Johnson Nathan R, Yeoh Jonathan M, Coruh Ceyda, Axtell Michael J
Huck Institutes of the Life Sciences, Penn State University, Philadelphia 16802 Department of Biology, Knox College, Galesburg, Illinois, 61401.
Department of Biology, Knox College, Galesburg, Illinois, 61401.
G3 (Bethesda). 2016 Jul 7;6(7):2103-11. doi: 10.1534/g3.116.030452.
High-throughput sequencing of small RNAs (sRNA-seq) is a popular method used to discover and annotate microRNAs (miRNAs), endogenous short interfering RNAs (siRNAs), and Piwi-associated RNAs (piRNAs). One of the key steps in sRNA-seq data analysis is alignment to a reference genome. sRNA-seq libraries often have a high proportion of reads that align to multiple genomic locations, which makes determining their true origins difficult. Commonly used sRNA-seq alignment methods result in either very low precision (choosing an alignment at random), or sensitivity (ignoring multi-mapping reads). Here, we describe and test an sRNA-seq alignment strategy that uses local genomic context to guide decisions on proper placements of multi-mapped sRNA-seq reads. Tests using simulated sRNA-seq data demonstrated that this local-weighting method outperforms other alignment strategies using three different plant genomes. Experimental analyses with real sRNA-seq data also indicate superior performance of local-weighting methods for both plant miRNAs and heterochromatic siRNAs. The local-weighting methods we have developed are implemented as part of the sRNA-seq analysis program ShortStack, which is freely available under a general public license. Improved genome alignments of sRNA-seq data should increase the quality of downstream analyses and genome annotation efforts.

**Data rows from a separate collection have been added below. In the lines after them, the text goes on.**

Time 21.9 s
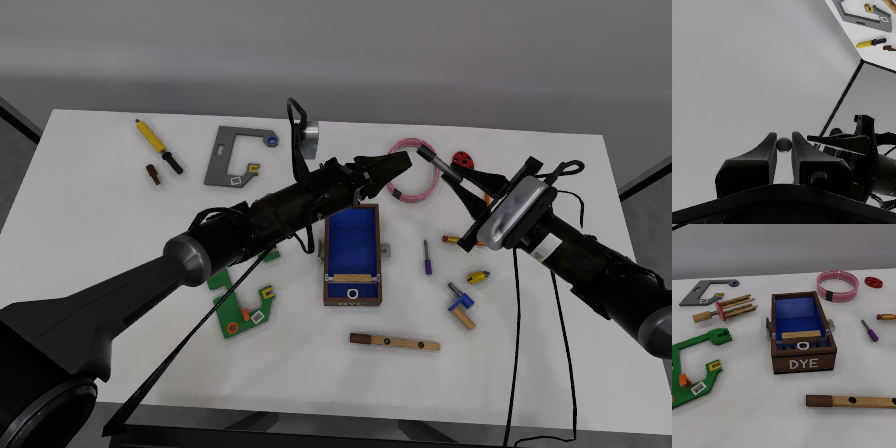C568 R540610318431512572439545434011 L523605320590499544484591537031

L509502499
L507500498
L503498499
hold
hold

小RNA高通量测序(sRNA-seq)是一种用于发现和注释微小RNA(miRNA)、内源性小干扰RNA(siRNA)和Piwi相互作用RNA(piRNA)的常用方法。sRNA-seq数据分析的关键步骤之一是与参考基因组进行比对。sRNA-seq文库中通常有很大比例的 reads 会比对到多个基因组位置,这使得确定它们的真实来源变得困难。常用的sRNA-seq比对方法要么导致非常低的精度(随机选择比对),要么导致灵敏度低(忽略多重比对的reads)。在这里,我们描述并测试了一种sRNA-seq比对策略,该策略利用局部基因组背景来指导对多重比对的sRNA-seq reads进行正确定位的决策。使用模拟sRNA-seq数据进行的测试表明,这种局部加权方法在使用三种不同植物基因组时优于其他比对策略。对真实sRNA-seq数据的实验分析也表明,局部加权方法对植物miRNA和异染色质siRNA均具有卓越的性能。我们开发的局部加权方法作为sRNA-seq分析程序ShortStack的一部分得以实现,该程序在通用公共许可下可免费获取。sRNA-seq数据的改进基因组比对应能提高下游分析和基因组注释工作的质量。